Mahavira

Definition - What does Mahavira mean?

Bhagavan Mahavira, credited as the father of historical Jainism, was a fully realized yoga master in the Jain tradition. His name means “brave” and “courageous.” He was the 24th and last of the great Jain sages (tirthankaras). Mahavira, whose birth name was Vardhamana, was born around 600 B.C.E., making him a contemporary of Buddha.

According to Jainism, tirthankaras were humans who, through meditation and Self-realization, attained enlightenment. Mahavira is revered as the key prophet of Jainism, an ascetic faith that believes in non-violence toward all living things and beings.

Yogapedia explains Mahavira

Mahavira was born a prince near the present day town of Patna in Bihar, a state in eastern India. The holiday marking his birth is especially popular in Bihar. A large celebration is also held in Calcutta at the Parasnatha temple.

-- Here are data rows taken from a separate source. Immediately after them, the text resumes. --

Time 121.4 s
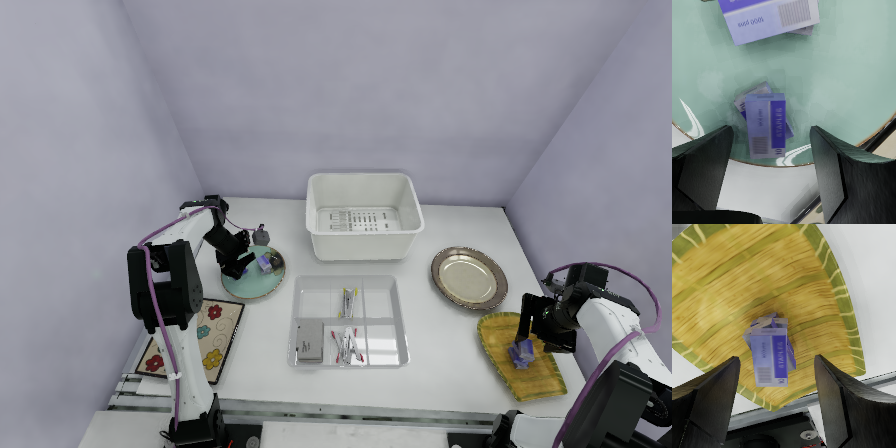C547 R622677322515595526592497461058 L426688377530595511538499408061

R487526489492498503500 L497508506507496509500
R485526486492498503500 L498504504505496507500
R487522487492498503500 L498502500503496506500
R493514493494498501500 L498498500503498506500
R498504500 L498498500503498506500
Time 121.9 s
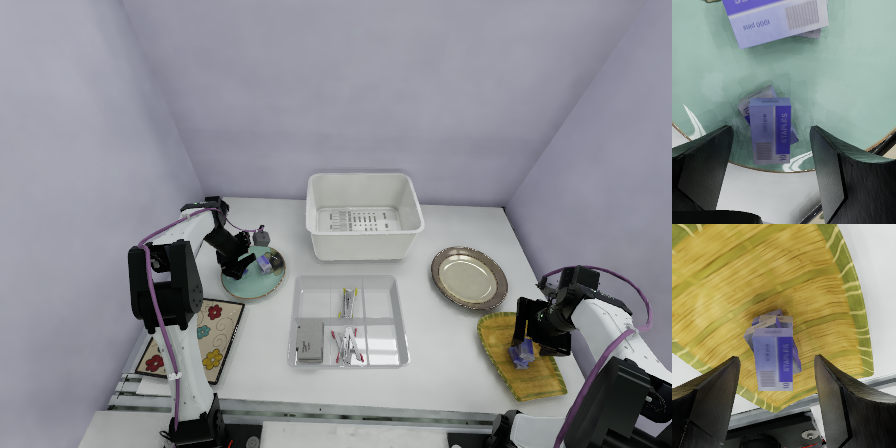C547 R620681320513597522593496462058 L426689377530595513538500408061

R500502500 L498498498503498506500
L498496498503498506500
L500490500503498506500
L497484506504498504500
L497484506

When he was 30 years old, Mahavira left his family, gave up his possessions and became a monk. He spent the next 12 years in silence, meditating and fasting. It was at this time that he developed his spiritual powers and realized perfect enlightenment (keval jnana). He then spent 30 years traveling around the country preaching and teaching how to achieve liberation from the life-death cycle, a permanent bliss state known as nirvana or moksha, among other names, depending on the tradition. Mahavira also emphasized love for and non-harm of all living things and beings, a key Jain concept.

The five vows or principles that Mahavira taught are still followed today:

  1. Non-violence (ahimsa)
  2. Truthfulness (satya)
  3. Non-stealing (asteya)
  4. Chastity (brahmacharya)
  5. Non-attachment (aparigraha)

Mahavira's preaching drew in people from all walks of life, both men and women. His disciples compiled his sermons in the "Agam Sutras," which were originally passed down orally.

Mahavira Jayanti, the most important holiday in Jainism, celebrates the birth of Mahavira.